The bill’s culture-warrior authors no doubt thought this would look good on a bumper sticker. But in the real world, it has caused police to pull out of joint crime-fighting operations with the federal government, for fear of violating the law. “The Missouri law has had a harmful impact on public safety efforts within the state …,” the federal lawsuit claims. “Critical information that state and local offices previously shared with federal law enforcement officers to facilitate public safety and law enforcement is now frequently unavailable to federal law enforcement agencies in the same manner.”

Because of the Missouri act, the Justice Department has also pulled out of participation in Missouri’s “Safer Streets Initiative.” That was the successful state-federal joint crime-fighting effort that Schmitt established back when he was still doing his duty as attorney general, rather than using the powers of his office to pander to the hard right in service to his U.S. Senate bid.

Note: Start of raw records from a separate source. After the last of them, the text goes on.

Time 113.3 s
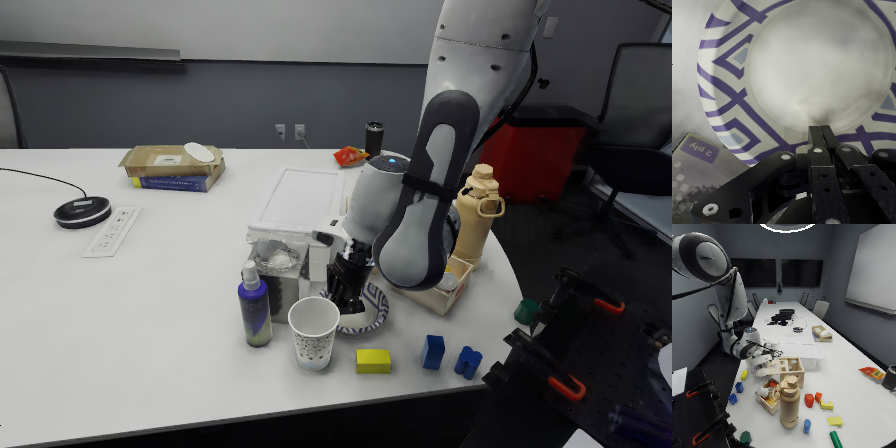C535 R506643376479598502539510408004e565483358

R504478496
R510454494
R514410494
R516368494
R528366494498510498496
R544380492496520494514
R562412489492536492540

In a statement, Schmitt accused the Biden administration of putting “partisan politics ahead of public safety.” That’s rich, from an attorney general who has abused his authority to intimidate school districts over masking policies, and now is defending a clearly illegal statute that is making it more difficult for police to fight crime.

The Missouri law, which is also being challenged by St. Louis and other plaintiffs in the state Supreme Court, doesn’t stand a chance of survival in the court system. Schmitt knows this as well as any other lawyer does. But as always these days, he is driven entirely by how many tough-talking headlines he can tout to the right-wing voters he hopes to win over in the Senate primary. Missouri’s potential crime victims, like its potential coronavirus victims, stand to pay a high price for Schmitt’s ambition.